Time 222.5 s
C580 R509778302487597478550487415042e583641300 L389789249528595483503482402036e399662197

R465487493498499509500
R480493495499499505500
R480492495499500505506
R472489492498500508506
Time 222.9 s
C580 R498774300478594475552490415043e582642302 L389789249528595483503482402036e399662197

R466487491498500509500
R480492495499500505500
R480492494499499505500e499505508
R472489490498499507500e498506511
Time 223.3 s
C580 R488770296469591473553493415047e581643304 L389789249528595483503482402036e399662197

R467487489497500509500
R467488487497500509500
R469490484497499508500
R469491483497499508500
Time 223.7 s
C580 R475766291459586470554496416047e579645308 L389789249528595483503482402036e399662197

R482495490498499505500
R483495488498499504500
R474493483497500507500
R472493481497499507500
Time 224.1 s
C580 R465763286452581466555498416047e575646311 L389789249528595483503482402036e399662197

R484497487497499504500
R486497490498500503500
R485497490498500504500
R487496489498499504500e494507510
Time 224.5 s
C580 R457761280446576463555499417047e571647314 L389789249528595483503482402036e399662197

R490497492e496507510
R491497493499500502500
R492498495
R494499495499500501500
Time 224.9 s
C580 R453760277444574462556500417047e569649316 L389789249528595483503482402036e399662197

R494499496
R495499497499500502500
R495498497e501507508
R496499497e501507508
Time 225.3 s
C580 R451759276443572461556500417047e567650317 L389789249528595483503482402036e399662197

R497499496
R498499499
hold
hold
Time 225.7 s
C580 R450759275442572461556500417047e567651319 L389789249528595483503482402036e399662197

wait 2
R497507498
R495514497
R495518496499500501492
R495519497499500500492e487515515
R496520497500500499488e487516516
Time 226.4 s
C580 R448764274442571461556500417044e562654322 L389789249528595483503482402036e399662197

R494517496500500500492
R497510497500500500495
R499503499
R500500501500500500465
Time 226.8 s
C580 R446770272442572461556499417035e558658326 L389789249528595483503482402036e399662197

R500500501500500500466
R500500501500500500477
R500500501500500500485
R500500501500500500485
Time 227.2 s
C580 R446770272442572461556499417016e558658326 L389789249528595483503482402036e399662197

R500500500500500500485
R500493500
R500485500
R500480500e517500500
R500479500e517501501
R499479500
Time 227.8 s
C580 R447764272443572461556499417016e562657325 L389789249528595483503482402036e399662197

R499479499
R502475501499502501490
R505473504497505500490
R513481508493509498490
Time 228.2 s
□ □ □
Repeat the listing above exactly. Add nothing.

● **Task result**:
Time 222.5 s
C580 R509778302487597478550487415042e583641300 L389789249528595483503482402036e399662197

R465487493498499509500
R480493495499499505500
R480492495499500505506
R472489492498500508506
Time 222.9 s
C580 R498774300478594475552490415043e582642302 L389789249528595483503482402036e399662197

R466487491498500509500
R480492495499500505500
R480492494499499505500e499505508
R472489490498499507500e498506511
Time 223.3 s
C580 R488770296469591473553493415047e581643304 L389789249528595483503482402036e399662197

R467487489497500509500
R467488487497500509500
R469490484497499508500
R469491483497499508500
Time 223.7 s
C580 R475766291459586470554496416047e579645308 L389789249528595483503482402036e399662197

R482495490498499505500
R483495488498499504500
R474493483497500507500
R472493481497499507500
Time 224.1 s
C580 R465763286452581466555498416047e575646311 L389789249528595483503482402036e399662197

R484497487497499504500
R486497490498500503500
R485497490498500504500
R487496489498499504500e494507510
Time 224.5 s
C580 R457761280446576463555499417047e571647314 L389789249528595483503482402036e399662197

R490497492e496507510
R491497493499500502500
R492498495
R494499495499500501500
Time 224.9 s
C580 R453760277444574462556500417047e569649316 L389789249528595483503482402036e399662197

R494499496
R495499497499500502500
R495498497e501507508
R496499497e501507508
Time 225.3 s
C580 R451759276443572461556500417047e567650317 L389789249528595483503482402036e399662197

R497499496
R498499499
hold
hold
Time 225.7 s
C580 R450759275442572461556500417047e567651319 L389789249528595483503482402036e399662197

wait 2
R497507498
R495514497
R495518496499500501492
R495519497499500500492e487515515
R496520497500500499488e487516516
Time 226.4 s
C580 R448764274442571461556500417044e562654322 L389789249528595483503482402036e399662197

R494517496500500500492
R497510497500500500495
R499503499
R500500501500500500465
Time 226.8 s
C580 R446770272442572461556499417035e558658326 L389789249528595483503482402036e399662197

R500500501500500500466
R500500501500500500477
R500500501500500500485
R500500501500500500485
Time 227.2 s
C580 R446770272442572461556499417016e558658326 L389789249528595483503482402036e399662197

R500500500500500500485
R500493500
R500485500
R500480500e517500500
R500479500e517501501
R499479500
Time 227.8 s
C580 R447764272443572461556499417016e562657325 L389789249528595483503482402036e399662197

R499479499
R502475501499502501490
R505473504497505500490
R513481508493509498490
Time 228.2 s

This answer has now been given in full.